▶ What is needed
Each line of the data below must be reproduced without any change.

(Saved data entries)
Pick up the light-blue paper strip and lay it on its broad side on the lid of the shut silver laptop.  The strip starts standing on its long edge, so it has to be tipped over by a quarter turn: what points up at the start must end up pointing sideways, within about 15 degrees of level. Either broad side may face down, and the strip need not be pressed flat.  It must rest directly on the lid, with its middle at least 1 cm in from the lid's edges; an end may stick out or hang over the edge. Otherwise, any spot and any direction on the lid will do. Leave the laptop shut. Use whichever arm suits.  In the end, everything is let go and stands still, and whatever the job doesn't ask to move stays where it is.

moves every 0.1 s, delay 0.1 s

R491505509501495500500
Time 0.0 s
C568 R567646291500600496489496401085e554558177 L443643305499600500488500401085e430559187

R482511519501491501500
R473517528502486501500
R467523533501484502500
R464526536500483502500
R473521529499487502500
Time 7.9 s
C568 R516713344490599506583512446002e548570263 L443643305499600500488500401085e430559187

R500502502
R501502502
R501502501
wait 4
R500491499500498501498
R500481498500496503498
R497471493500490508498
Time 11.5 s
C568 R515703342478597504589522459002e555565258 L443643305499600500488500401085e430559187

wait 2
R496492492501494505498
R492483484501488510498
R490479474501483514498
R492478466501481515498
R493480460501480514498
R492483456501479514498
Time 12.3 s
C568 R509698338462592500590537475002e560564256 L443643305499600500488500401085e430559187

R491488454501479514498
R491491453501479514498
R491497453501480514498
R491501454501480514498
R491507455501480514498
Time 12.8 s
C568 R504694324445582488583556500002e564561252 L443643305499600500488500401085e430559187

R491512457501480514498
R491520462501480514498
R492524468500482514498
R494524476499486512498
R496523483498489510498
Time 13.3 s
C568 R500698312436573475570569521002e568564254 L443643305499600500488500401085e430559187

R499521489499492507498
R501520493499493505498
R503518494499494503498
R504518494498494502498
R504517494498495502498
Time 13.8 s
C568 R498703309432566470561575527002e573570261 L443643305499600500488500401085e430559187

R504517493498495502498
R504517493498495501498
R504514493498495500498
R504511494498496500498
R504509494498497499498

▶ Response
Pick up the light-blue paper strip and lay it on its broad side on the lid of the shut silver laptop.  The strip starts standing on its long edge, so it has to be tipped over by a quarter turn: what points up at the start must end up pointing sideways, within about 15 degrees of level. Either broad side may face down, and the strip need not be pressed flat.  It must rest directly on the lid, with its middle at least 1 cm in from the lid's edges; an end may stick out or hang over the edge. Otherwise, any spot and any direction on the lid will do. Leave the laptop shut. Use whichever arm suits.  In the end, everything is let go and stands still, and whatever the job doesn't ask to move stays where it is.

moves every 0.1 s, delay 0.1 s

R491505509501495500500
Time 0.0 s
C568 R567646291500600496489496401085e554558177 L443643305499600500488500401085e430559187

R482511519501491501500
R473517528502486501500
R467523533501484502500
R464526536500483502500
R473521529499487502500
Time 7.9 s
C568 R516713344490599506583512446002e548570263 L443643305499600500488500401085e430559187

R500502502
R501502502
R501502501
wait 4
R500491499500498501498
R500481498500496503498
R497471493500490508498
Time 11.5 s
C568 R515703342478597504589522459002e555565258 L443643305499600500488500401085e430559187

wait 2
R496492492501494505498
R492483484501488510498
R490479474501483514498
R492478466501481515498
R493480460501480514498
R492483456501479514498
Time 12.3 s
C568 R509698338462592500590537475002e560564256 L443643305499600500488500401085e430559187

R491488454501479514498
R491491453501479514498
R491497453501480514498
R491501454501480514498
R491507455501480514498
Time 12.8 s
C568 R504694324445582488583556500002e564561252 L443643305499600500488500401085e430559187

R491512457501480514498
R491520462501480514498
R492524468500482514498
R494524476499486512498
R496523483498489510498
Time 13.3 s
C568 R500698312436573475570569521002e568564254 L443643305499600500488500401085e430559187

R499521489499492507498
R501520493499493505498
R503518494499494503498
R504518494498494502498
R504517494498495502498
Time 13.8 s
C568 R498703309432566470561575527002e573570261 L443643305499600500488500401085e430559187

R504517493498495502498
R504517493498495501498
R504514493498495500498
R504511494498496500498
R504509494498497499498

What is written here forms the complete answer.